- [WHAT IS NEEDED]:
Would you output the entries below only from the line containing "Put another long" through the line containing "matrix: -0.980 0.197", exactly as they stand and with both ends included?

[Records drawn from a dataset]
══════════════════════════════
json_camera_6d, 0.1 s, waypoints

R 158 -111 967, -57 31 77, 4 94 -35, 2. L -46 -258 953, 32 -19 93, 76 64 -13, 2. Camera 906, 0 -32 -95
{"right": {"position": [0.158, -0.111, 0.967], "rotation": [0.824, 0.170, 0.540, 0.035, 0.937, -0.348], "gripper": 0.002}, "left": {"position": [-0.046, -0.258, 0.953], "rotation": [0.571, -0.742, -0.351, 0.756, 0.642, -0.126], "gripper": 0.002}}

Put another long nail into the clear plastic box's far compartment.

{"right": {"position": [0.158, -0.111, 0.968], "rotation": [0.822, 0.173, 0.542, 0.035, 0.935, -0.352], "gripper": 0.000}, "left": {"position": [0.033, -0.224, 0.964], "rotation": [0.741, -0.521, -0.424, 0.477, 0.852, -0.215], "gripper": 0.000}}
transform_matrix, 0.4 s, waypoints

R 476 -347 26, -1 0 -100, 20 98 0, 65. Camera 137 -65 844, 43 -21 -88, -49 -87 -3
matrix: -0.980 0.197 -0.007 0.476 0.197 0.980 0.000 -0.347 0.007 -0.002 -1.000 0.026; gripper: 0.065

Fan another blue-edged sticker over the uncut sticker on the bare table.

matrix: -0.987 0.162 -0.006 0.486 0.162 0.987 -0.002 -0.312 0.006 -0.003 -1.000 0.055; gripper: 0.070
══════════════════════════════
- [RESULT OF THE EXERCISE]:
Put another long nail into the clear plastic box's far compartment.

{"right": {"position": [0.158, -0.111, 0.968], "rotation": [0.822, 0.173, 0.542, 0.035, 0.935, -0.352], "gripper": 0.000}, "left": {"position": [0.033, -0.224, 0.964], "rotation": [0.741, -0.521, -0.424, 0.477, 0.852, -0.215], "gripper": 0.000}}
transform_matrix, 0.4 s, waypoints

R 476 -347 26, -1 0 -100, 20 98 0, 65. Camera 137 -65 844, 43 -21 -88, -49 -87 -3
matrix: -0.980 0.197 -0.007 0.476 0.197 0.980 0.000 -0.347 0.007 -0.002 -1.000 0.026; gripper: 0.065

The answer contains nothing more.